I would like to see this crazyness in chasing after ultimate realism and VR and similar crap end, or at least easen up a little bit so that big AAA studios once again put their efforts to were their strengths were in the days long gone by... great storys and innovative gameplay.
None of the likes of Ubisoft or EA got big by ripping off themselves on a yearly basis, being dicks to their customers, and generally chasing after trends and endlessly producing sequels to horses long beaten to death. They got big by creating (or investing in) great ideas and design. By actually finishing games before they release them. By not tailoring games to looking good in pre-release trailers, but looking good when run on the averages dudes crappy computer. By not wasting most of their money on marketing and elaborate management structures, but paying the actual developers of their games and keeping them on the team even after the game was shipped.
I'd like to see customer stop investing into serial scams like the yearly FIFA installement or the yearly CoD (even though it seems that genre-definer-turned-into-serial-crap spawns some sleeper hits from time to time). But then I guess that is part of the reason why a lot of the games coming out in the decade have been so MEH! Would not happen without people pre-ordering games time and time again, paying for overpriced DLC, demanding better and better graphics yet at the same time seemingly being oblivious of the exploding budgets for producing games when game prices remain stable (safe for F2P and DLC sheenigans), and seemingly still putting up with all the crap the Ubisofts and EAs of this world try to force down their throats (and lets not forget Konami and Capcom... as much as I would like to be pissed about Metal Gear Solid, I don't know the series well enough. But I am pissed about what became of Castlevania!... as for Capcom, F*** you for abusing the BoF series for cheap phone games).
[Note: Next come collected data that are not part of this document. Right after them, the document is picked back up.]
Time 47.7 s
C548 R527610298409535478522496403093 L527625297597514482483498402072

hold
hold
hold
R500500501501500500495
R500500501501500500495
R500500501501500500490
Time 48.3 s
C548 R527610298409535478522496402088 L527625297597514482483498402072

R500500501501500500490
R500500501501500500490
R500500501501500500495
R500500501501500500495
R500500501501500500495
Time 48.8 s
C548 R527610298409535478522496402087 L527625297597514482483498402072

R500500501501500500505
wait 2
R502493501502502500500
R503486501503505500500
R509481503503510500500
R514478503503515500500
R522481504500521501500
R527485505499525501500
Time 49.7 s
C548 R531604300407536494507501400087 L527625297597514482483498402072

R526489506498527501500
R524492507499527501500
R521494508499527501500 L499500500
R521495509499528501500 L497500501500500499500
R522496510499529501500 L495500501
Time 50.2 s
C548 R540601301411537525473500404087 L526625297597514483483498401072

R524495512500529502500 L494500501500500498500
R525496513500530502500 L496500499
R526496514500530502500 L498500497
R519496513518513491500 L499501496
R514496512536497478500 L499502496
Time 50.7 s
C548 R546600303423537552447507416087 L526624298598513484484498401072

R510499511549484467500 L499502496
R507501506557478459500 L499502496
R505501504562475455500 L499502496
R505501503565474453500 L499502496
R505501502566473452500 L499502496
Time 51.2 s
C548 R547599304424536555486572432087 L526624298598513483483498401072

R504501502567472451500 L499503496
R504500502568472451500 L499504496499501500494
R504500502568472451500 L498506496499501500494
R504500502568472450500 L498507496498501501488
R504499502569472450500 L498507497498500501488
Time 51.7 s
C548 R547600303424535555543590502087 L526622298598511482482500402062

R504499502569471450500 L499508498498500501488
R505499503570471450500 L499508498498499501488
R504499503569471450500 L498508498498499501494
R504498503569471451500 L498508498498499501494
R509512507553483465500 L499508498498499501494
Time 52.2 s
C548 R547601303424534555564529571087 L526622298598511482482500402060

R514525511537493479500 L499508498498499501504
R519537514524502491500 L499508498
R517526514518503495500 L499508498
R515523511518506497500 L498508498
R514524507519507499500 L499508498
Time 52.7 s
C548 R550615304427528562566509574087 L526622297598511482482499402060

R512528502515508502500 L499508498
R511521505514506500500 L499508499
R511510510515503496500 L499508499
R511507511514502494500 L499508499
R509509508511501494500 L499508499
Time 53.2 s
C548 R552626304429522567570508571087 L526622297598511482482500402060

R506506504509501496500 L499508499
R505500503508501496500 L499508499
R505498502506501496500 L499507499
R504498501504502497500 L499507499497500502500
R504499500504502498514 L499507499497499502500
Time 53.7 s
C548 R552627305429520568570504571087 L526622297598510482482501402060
If the average Customer would be informed enough that there are far, FAR more games to play out there than just what the biggest AAA studios put out, would ignore the marketing and mainstream media, have enough patience to NOT EVER pre-order anything unless its a Kickstarter project they really want to see come to life, and not even buy a game at release, but wait AT LEAST 6 months to make sure the game is as good as advertised and actually is in working condition by the time the game is bought, big AAA studios would have to adapt or die the death many of those deserved for years.
Well, really, having had that old mans rant, and giving up on the AAA industry to ever do the right thing, which is listen to fans and the market instead of weird focusgroups and analysts, there is not much I miss in todays gaming releases if I ingore the general crap many AAA studios are slinging around.
I do miss good old school RTS games. Without any MOBA-crap tacked on, without trying to be innovative yet failing to achieve that. I did play some recent hardcore-ish WW2 RTSes which were quite good, still having a go at it in DoW 1 from time to time. Blizzard games are not my cup of tea even though I generally have to admit they are far from the usual modern AAA crap... so Starcraft really is not for me. I tried, and gave up on it. Still, I can see why some people like SC2 so much.
Still, I miss the C&Cs, and the time when all Dawn of War needed was a slightly clever idea to keep the RTS formula from getting into a base building contest, a good use of the 40k license and some good campaign storys. No dicking around with elaborate early rush blockers and MOBAesque stuff, no super units tacked on that also made the tabletop game break under its own weight.
I miss the time when good teams would take a risk releasing a new RPG expierience. To be more precise, when the budgets of an AAA release where still low enough to be able to take risks while at the same time working with some AAA writers and artists.
I know that CD Project red has achieved that to some extent with the Witcher, which was a well done game from the start, and something of a risk given the novel was most probably not that well known outside of Poland. I really have to find the time to play the whole trilogy one day.
I also have to bow my head before guerilla games because clearly Horizon Zero Dawn was quite a risk, if not gameplay wise, then at least when it comes to the story and setting. As much as I see how it borrows heavely from other games gameplay wise and I even think the combat system has many flaws when really put to the test, the setting alone makes this already a contender for my personal game of the year. And really, I don't care if you call that game an RPG, or Action Adventure, or Open-World-Whatever. Its an Action Adventure with RPG elements to me.
At least it seems we have the time of the half-inspired WoW-MMO-Clones behind us. Another one of these generic fantasy worlds which started with an interesting idea and then executed on it by making it look and feel like WoW and I would start to scream.
I would go on to complain about the lack of interesting Metroidvania games lately, but then there are a ton of Indie ones I still have to play, I haven't finished Guacameele or Ori and the blind forest yet, and then there is the shimmer of hope that ritual of the night can continue the real castlevania SotN expierience Konami refuses to work on since over a decade. So I guess we are quite covered on that front thanks to Indies, and designers and devs leaving the AAA dickhead culture to get back to create good games once again as Indies.